(1) A traditional grammatical exercise that involves breaking down a text into its component parts of speech with an explanation of the form, function, and syntactic relationship of each part. See "Parsing Sentences in the 19th Century Classroom" (Examples and Observations, below).
(2) In contemporary linguistics, parsing usually refers to the computer-aided syntactic analysis of language. Computer programs that automatically add parsing tags to a text are called parsers. See "Full Parsing and Skeleton Parsing" (Examples and Observations, below).
- Corpus and Corpus Linguistics
- Garden-Path Sentence
- Late Closure
- Minimal Attachment Principle
- Sausage Machine Model
- Sentence Diagramming
- Sentence Processing
- Traditional Grammar
Etymology:From the Latin, "part (of speech)"

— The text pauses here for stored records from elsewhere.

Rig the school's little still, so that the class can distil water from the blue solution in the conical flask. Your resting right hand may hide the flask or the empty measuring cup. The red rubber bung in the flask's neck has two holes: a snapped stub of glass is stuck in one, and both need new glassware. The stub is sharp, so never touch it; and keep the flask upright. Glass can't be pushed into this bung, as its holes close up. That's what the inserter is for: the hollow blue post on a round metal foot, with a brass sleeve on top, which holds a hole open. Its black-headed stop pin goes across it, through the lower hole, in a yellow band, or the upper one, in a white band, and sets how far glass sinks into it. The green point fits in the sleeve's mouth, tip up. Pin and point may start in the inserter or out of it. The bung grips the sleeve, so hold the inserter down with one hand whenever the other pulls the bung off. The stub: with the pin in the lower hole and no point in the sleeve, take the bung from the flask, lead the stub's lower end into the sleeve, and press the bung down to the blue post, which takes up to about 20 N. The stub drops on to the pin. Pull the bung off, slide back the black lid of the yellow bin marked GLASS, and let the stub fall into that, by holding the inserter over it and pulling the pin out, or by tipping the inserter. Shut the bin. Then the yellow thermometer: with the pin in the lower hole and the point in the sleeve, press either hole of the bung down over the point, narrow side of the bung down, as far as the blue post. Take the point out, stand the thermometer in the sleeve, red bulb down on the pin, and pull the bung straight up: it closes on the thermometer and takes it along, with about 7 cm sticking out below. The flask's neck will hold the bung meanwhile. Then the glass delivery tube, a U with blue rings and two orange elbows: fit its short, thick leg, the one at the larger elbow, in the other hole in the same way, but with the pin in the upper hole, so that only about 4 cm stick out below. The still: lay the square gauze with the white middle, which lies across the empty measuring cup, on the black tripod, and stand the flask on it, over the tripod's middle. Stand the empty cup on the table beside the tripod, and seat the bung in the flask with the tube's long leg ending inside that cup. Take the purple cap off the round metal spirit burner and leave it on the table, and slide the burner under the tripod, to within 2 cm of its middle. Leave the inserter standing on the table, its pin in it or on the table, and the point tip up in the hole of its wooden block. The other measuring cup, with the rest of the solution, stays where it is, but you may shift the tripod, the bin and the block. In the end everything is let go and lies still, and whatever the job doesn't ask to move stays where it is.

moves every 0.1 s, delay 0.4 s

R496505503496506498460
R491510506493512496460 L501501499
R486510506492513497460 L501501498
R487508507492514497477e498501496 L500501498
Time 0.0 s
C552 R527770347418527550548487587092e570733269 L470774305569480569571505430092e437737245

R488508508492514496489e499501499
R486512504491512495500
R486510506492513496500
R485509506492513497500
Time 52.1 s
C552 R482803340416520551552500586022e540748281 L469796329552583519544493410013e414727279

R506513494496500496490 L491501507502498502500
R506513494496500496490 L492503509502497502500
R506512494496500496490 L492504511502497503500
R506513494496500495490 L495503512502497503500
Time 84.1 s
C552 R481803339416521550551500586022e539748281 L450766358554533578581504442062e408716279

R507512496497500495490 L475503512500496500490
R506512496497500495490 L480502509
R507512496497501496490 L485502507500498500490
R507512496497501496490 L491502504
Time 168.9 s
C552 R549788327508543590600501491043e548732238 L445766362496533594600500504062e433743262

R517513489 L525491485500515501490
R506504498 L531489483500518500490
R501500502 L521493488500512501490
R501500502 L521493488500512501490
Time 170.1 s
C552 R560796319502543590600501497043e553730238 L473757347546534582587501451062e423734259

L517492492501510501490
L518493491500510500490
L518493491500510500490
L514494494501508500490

Examples and Observations:
- "[Parsing is the] lost art of identifying all the components of a text, and once one of the fundamental exercises that tested and informed pupils in English. To parse a phrase such as 'man bites dog' involves noting that the singular noun 'man' is the subject of the sentence, the verb 'bites' is the third person singular of the present tense of the verb to bite, and the singular noun 'dog' is the object of the sentence."
(Ned Halley, Dictionary of Modern English Grammar. Wordsworth, 2005)
- Parsing as a Means of Teaching Grammar
"Put simply, parsing requires the student to break down a sentence into its component words, classifying each in terms of its part of speech, as well as its tense, number and function in the sentence.
"Let’s say a teacher assigns a student the sentence 'Virtue secures happiness'--a likely specimen in 1847. The youth stands up, spouts something like, 'Virtue is a singular noun and the subject of the sentence; secures is a regular verb, indicative mode, active voice, present tense, third person singular; happiness is a singular noun, object of the sentence,' and sits back down with a sigh of relief.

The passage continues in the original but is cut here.